Since historically, literature has been domineered by the patriarchy, what advice would you give to teachers to broaden horizons?
I hate to say, “Be more inclusive,” without giving a roadmap, but that’s the catch. How does anyone go about being more inclusive without the flip-side of that coin feeling reductive (i.e. “Am I including enough queer/Native American, etc writers?” But if your contents, and the subject matter and styles they cover, feel lopsided or homogenous, they likely are. And that’s not to say that writers can’t write beyond or outside of their seeming outward identities, but let’s not cling too closely to the idea that we should only hire sighted and hearing actors to play deaf and blind roles simply because they can. In fact, let’s see how the blind and deaf inhabit those roles and inform them and act beyond them as well.
So the effort to read more widely, with concerted effort, begins. My recipe for doing so: read beyond your comfort zone, read that which you think won’t interest you, read internationally, beyond your genre even, and note what you discover for those classes. Just as every student won’t be thrilled with every book you suggest, neither do you need to have equal passion for every book. But you are responsible as a teacher to teach beyond your own palate/palette and offer a spectrum of work that reflects a range of experiences, subject matter, styles, etc. You will never be able to include “everything” and “every voice,” but you can try.
I’ve quoted Ashbery elsewhere in similar regard, "And if, on laying the book aside, we feel that it is still impossible to accomplish the impossible, we are also left with the conviction that it is the only thing worth trying to do."
Is it a matter of using more contemporary examples? Finding new angles on or reinvigorating a push toward established members of the canon (Dickinson or Plath for example)? Unearthing overlooked members (admittedly this is the more difficult example) of historically relevant movements/epochs? Others?
I’m a fan of the contemporary, but that’s my limitation. I should likely spend more time mining the past and not just that limited past represented by the literary canon, because that’s where we get into trouble. There are many literary recovery projects taking place these days as well as attempts to see the “tokens” such as Dickinson and Plath as dynamic writers instead of their stereotyped representations (i.e. Plath as suicide and Dickinson as lonely spinster). These efforts are attempts to remedy the deficits the canon has instilled in our sense of literary history.
But to answer your question wholly and using your language, we should likely engage in both directions: reinvigorate what we know of past works of literature (i.e. take marginalized work and treat it more rigorously) and read less popular contemporary work more earnestly.
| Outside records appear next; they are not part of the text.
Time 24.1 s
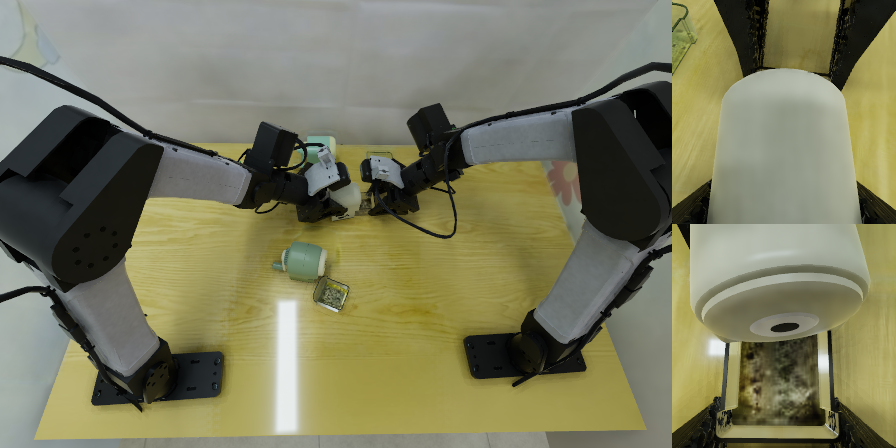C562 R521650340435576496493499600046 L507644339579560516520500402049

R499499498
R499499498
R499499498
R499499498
Of course, doing so entails seeking that work, which is, as noted in my last reply, no easy feat.
Does it feel like an uphill battle as so much of literary history has skewed toward males that even if you wanted to introduce elements to widen the purview of the canon, it'd still have to be within the context of "well this is what's been established"? Can we just cannon the canon (this part is only semi-serious)?
I’d like to cannon the canon into a moth-eaten shroud: bullet holes that we can peek through to find what’s been hidden behind that canonical cloak of “importance,” all dog-eared and swiss-cheesed, to make a very bad mixed metaphor.
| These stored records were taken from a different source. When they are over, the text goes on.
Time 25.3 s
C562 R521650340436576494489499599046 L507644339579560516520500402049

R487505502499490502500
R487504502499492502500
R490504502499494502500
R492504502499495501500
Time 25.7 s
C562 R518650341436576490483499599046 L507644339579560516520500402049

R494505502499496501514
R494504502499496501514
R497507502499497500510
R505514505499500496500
Seriously, the canon is what it is because lots of women’s writing simply didn’t get published; women’s words and concerns were relegated to the “lesser” formats like diaries, letters, and journals. This writing realm was indicative of women’s affairs in general: that of the domestic, which was devalued in contrast with the “larger” world of men’s affairs such as business, wars, exploration, imperialistic ventures, philosophy and science, etc.
Like it or not, this divisive history, and its resounding effects, has not been erased simply because women have entered the work force and attained some rights in the fight for equality over the last half century. The effects of living this dichotomous existence carry on in ways we have yet to identify. The canon reproduces much of that lopsided history, even as we work to identify what has been excluded and how to redress that exclusion. Asking what the canon has left out and effectively rendered invisible is similar to asking what would be different now if we had all lived on equal footing or in a more symbiotic cooperative manner.
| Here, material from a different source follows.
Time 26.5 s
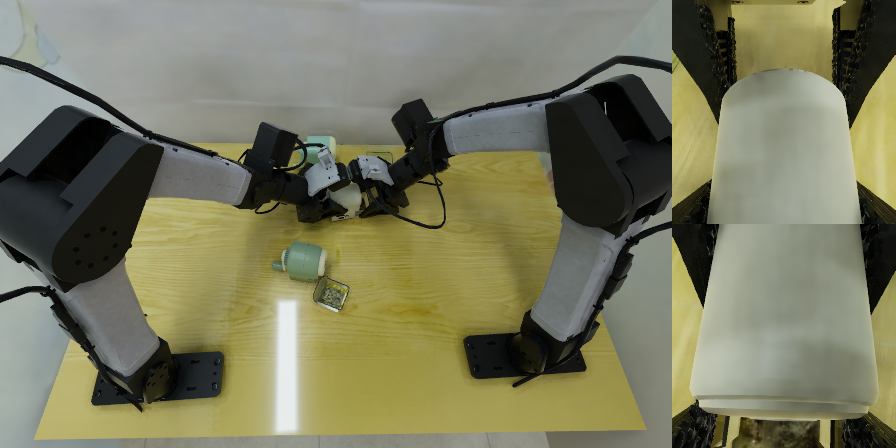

But I think you’re asking how can we begin, right now, amending the canon, so to speak, assuming that following a canon is the correct model for teaching. I suppose one practical way is to simply begin asking who has been omitted from a survey of American Literature (for example), a time-consuming venture especially if you’re teaching one class at a time. The task of redress is almost too daunting to approach. My possibly-superficial feeling is that we need to ask what values and subjects have been ignored—to look at the “unearthing” route, as you put it. Again, very difficult questions to approach, in part, because how can we identify what’s missing if it was never brought to light or is represented via “token” inclusion (i.e. mentioned through minimal representational work but not taken up in any depth)?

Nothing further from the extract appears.